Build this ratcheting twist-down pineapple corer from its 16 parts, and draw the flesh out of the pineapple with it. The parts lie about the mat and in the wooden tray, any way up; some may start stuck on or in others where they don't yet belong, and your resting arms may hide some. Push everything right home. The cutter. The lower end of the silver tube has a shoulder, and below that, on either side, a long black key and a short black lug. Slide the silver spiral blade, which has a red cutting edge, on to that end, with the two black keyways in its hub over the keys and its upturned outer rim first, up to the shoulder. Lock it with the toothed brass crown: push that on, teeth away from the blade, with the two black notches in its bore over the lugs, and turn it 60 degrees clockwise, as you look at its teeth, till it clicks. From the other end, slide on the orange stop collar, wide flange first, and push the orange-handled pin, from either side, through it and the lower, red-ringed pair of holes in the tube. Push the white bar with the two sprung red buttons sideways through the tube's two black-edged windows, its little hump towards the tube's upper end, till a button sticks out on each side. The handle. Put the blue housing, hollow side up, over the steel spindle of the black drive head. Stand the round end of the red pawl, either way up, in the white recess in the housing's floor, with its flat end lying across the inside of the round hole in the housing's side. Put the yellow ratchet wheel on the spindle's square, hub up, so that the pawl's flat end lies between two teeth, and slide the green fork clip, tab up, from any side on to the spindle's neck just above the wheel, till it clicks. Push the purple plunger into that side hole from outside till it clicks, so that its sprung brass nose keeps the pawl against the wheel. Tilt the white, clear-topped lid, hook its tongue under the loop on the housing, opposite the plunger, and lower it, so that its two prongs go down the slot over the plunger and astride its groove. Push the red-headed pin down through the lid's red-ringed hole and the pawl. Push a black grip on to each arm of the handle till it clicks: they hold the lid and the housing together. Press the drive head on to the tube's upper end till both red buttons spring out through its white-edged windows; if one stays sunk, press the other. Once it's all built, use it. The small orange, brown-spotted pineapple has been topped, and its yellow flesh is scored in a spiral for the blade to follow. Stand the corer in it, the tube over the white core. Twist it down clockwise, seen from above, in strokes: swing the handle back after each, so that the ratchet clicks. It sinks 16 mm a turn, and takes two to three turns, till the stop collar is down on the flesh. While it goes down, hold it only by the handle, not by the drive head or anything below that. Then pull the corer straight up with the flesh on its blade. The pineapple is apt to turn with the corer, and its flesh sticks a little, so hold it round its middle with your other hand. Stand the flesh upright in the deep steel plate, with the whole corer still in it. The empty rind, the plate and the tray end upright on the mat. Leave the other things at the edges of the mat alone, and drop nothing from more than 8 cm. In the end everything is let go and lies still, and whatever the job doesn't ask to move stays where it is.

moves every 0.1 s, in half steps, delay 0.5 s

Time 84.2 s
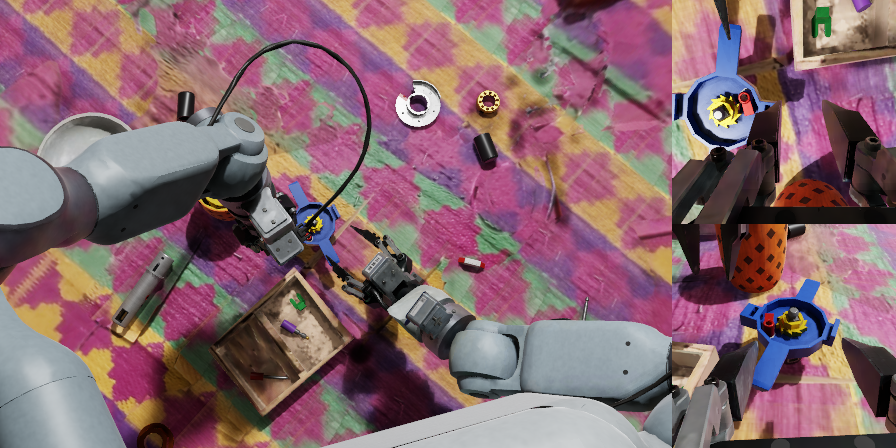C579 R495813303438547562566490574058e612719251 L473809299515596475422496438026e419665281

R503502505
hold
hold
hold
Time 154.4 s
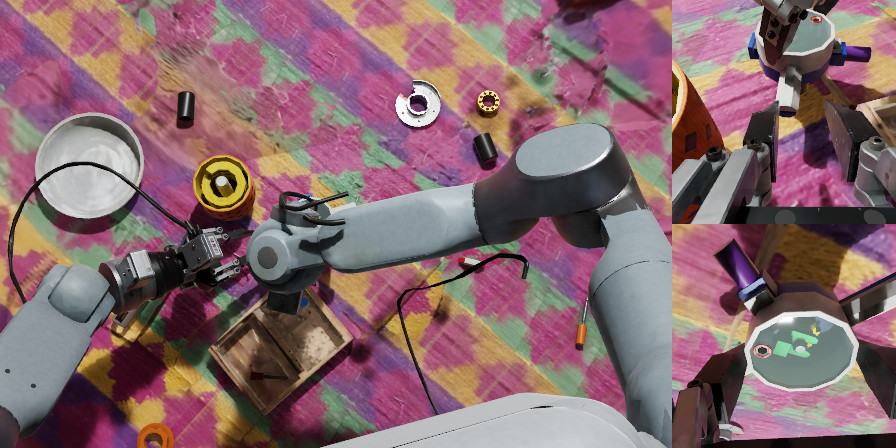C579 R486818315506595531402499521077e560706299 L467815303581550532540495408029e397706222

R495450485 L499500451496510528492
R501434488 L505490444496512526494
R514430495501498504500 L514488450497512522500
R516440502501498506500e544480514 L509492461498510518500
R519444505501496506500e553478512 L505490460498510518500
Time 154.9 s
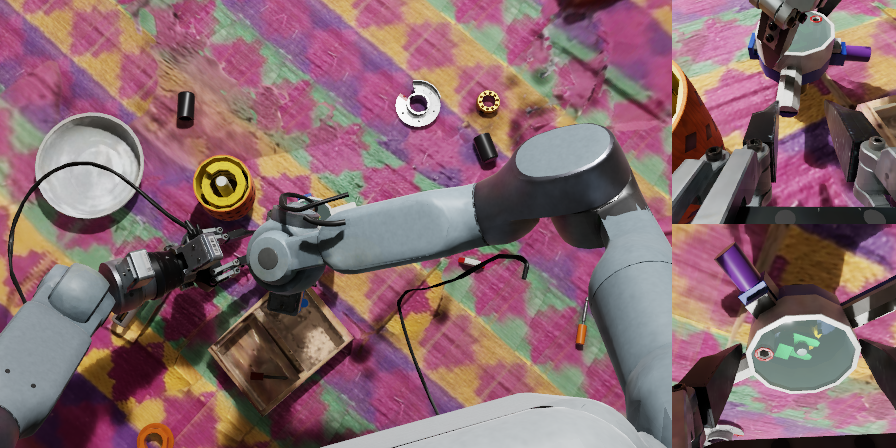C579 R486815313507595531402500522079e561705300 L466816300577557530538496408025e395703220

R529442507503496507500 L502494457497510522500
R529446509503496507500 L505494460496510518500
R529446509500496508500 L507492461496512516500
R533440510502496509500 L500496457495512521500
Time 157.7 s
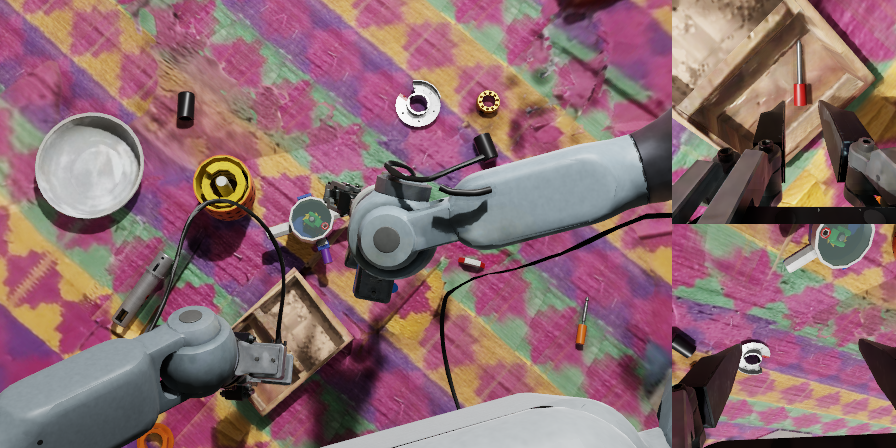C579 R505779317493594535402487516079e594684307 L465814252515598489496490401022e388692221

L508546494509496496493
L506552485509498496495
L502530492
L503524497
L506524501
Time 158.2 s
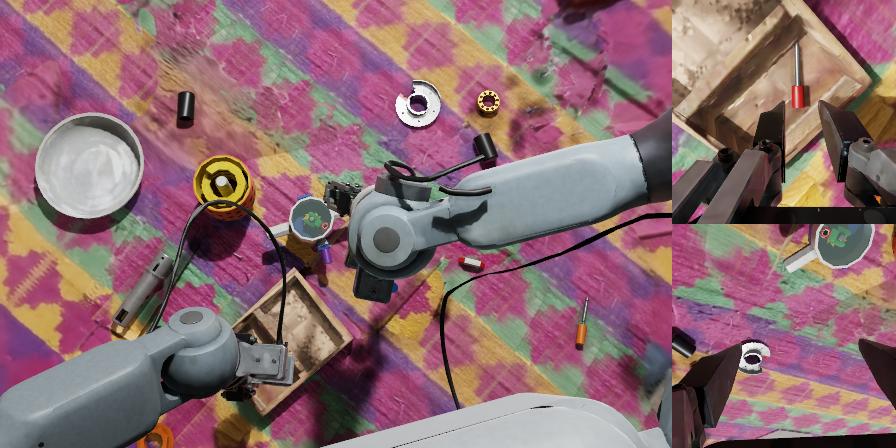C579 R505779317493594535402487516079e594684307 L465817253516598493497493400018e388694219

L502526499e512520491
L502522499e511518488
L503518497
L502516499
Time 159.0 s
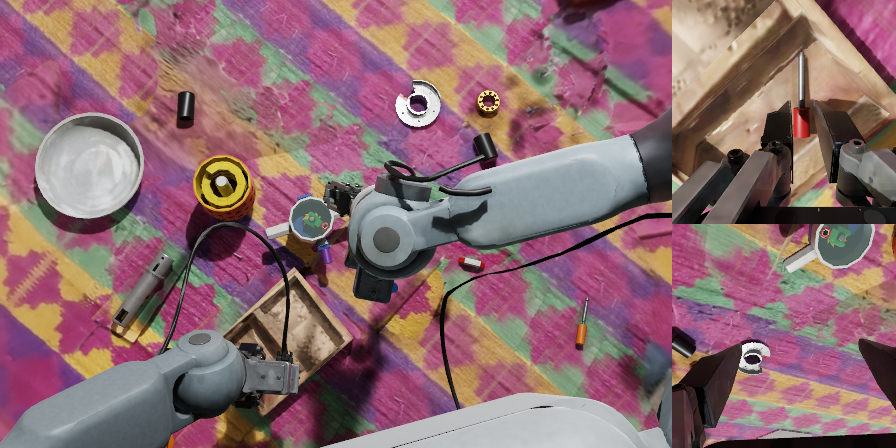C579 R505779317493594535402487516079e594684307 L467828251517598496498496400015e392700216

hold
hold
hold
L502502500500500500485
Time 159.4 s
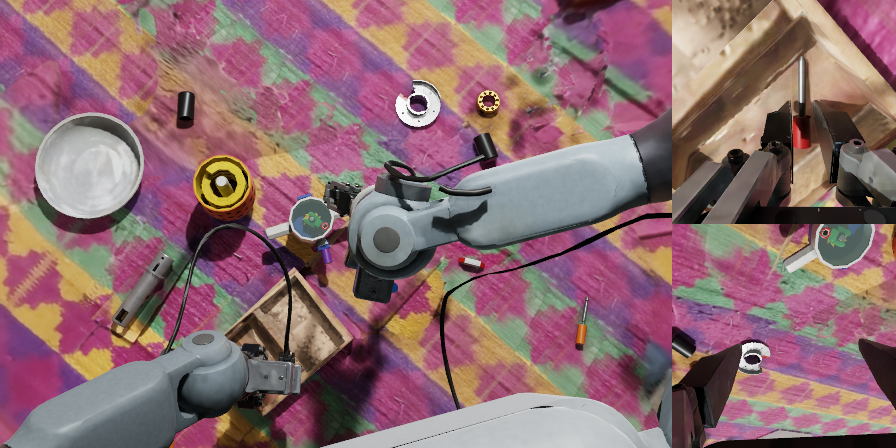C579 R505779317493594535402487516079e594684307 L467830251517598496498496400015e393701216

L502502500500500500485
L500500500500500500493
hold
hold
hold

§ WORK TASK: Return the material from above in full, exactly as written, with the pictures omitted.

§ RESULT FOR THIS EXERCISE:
Build this ratcheting twist-down pineapple corer from its 16 parts, and draw the flesh out of the pineapple with it. The parts lie about the mat and in the wooden tray, any way up; some may start stuck on or in others where they don't yet belong, and your resting arms may hide some. Push everything right home. The cutter. The lower end of the silver tube has a shoulder, and below that, on either side, a long black key and a short black lug. Slide the silver spiral blade, which has a red cutting edge, on to that end, with the two black keyways in its hub over the keys and its upturned outer rim first, up to the shoulder. Lock it with the toothed brass crown: push that on, teeth away from the blade, with the two black notches in its bore over the lugs, and turn it 60 degrees clockwise, as you look at its teeth, till it clicks. From the other end, slide on the orange stop collar, wide flange first, and push the orange-handled pin, from either side, through it and the lower, red-ringed pair of holes in the tube. Push the white bar with the two sprung red buttons sideways through the tube's two black-edged windows, its little hump towards the tube's upper end, till a button sticks out on each side. The handle. Put the blue housing, hollow side up, over the steel spindle of the black drive head. Stand the round end of the red pawl, either way up, in the white recess in the housing's floor, with its flat end lying across the inside of the round hole in the housing's side. Put the yellow ratchet wheel on the spindle's square, hub up, so that the pawl's flat end lies between two teeth, and slide the green fork clip, tab up, from any side on to the spindle's neck just above the wheel, till it clicks. Push the purple plunger into that side hole from outside till it clicks, so that its sprung brass nose keeps the pawl against the wheel. Tilt the white, clear-topped lid, hook its tongue under the loop on the housing, opposite the plunger, and lower it, so that its two prongs go down the slot over the plunger and astride its groove. Push the red-headed pin down through the lid's red-ringed hole and the pawl. Push a black grip on to each arm of the handle till it clicks: they hold the lid and the housing together. Press the drive head on to the tube's upper end till both red buttons spring out through its white-edged windows; if one stays sunk, press the other. Once it's all built, use it. The small orange, brown-spotted pineapple has been topped, and its yellow flesh is scored in a spiral for the blade to follow. Stand the corer in it, the tube over the white core. Twist it down clockwise, seen from above, in strokes: swing the handle back after each, so that the ratchet clicks. It sinks 16 mm a turn, and takes two to three turns, till the stop collar is down on the flesh. While it goes down, hold it only by the handle, not by the drive head or anything below that. Then pull the corer straight up with the flesh on its blade. The pineapple is apt to turn with the corer, and its flesh sticks a little, so hold it round its middle with your other hand. Stand the flesh upright in the deep steel plate, with the whole corer still in it. The empty rind, the plate and the tray end upright on the mat. Leave the other things at the edges of the mat alone, and drop nothing from more than 8 cm. In the end everything is let go and lies still, and whatever the job doesn't ask to move stays where it is.

moves every 0.1 s, in half steps, delay 0.5 s

Time 84.2 s
C579 R495813303438547562566490574058e612719251 L473809299515596475422496438026e419665281

R503502505
hold
hold
hold
Time 154.4 s
C579 R486818315506595531402499521077e560706299 L467815303581550532540495408029e397706222

R495450485 L499500451496510528492
R501434488 L505490444496512526494
R514430495501498504500 L514488450497512522500
R516440502501498506500e544480514 L509492461498510518500
R519444505501496506500e553478512 L505490460498510518500
Time 154.9 s
C579 R486815313507595531402500522079e561705300 L466816300577557530538496408025e395703220

R529442507503496507500 L502494457497510522500
R529446509503496507500 L505494460496510518500
R529446509500496508500 L507492461496512516500
R533440510502496509500 L500496457495512521500
Time 157.7 s
C579 R505779317493594535402487516079e594684307 L465814252515598489496490401022e388692221

L508546494509496496493
L506552485509498496495
L502530492
L503524497
L506524501
Time 158.2 s
C579 R505779317493594535402487516079e594684307 L465817253516598493497493400018e388694219

L502526499e512520491
L502522499e511518488
L503518497
L502516499
Time 159.0 s
C579 R505779317493594535402487516079e594684307 L467828251517598496498496400015e392700216

hold
hold
hold
L502502500500500500485
Time 159.4 s
C579 R505779317493594535402487516079e594684307 L467830251517598496498496400015e393701216

L502502500500500500485
L500500500500500500493
hold
hold
hold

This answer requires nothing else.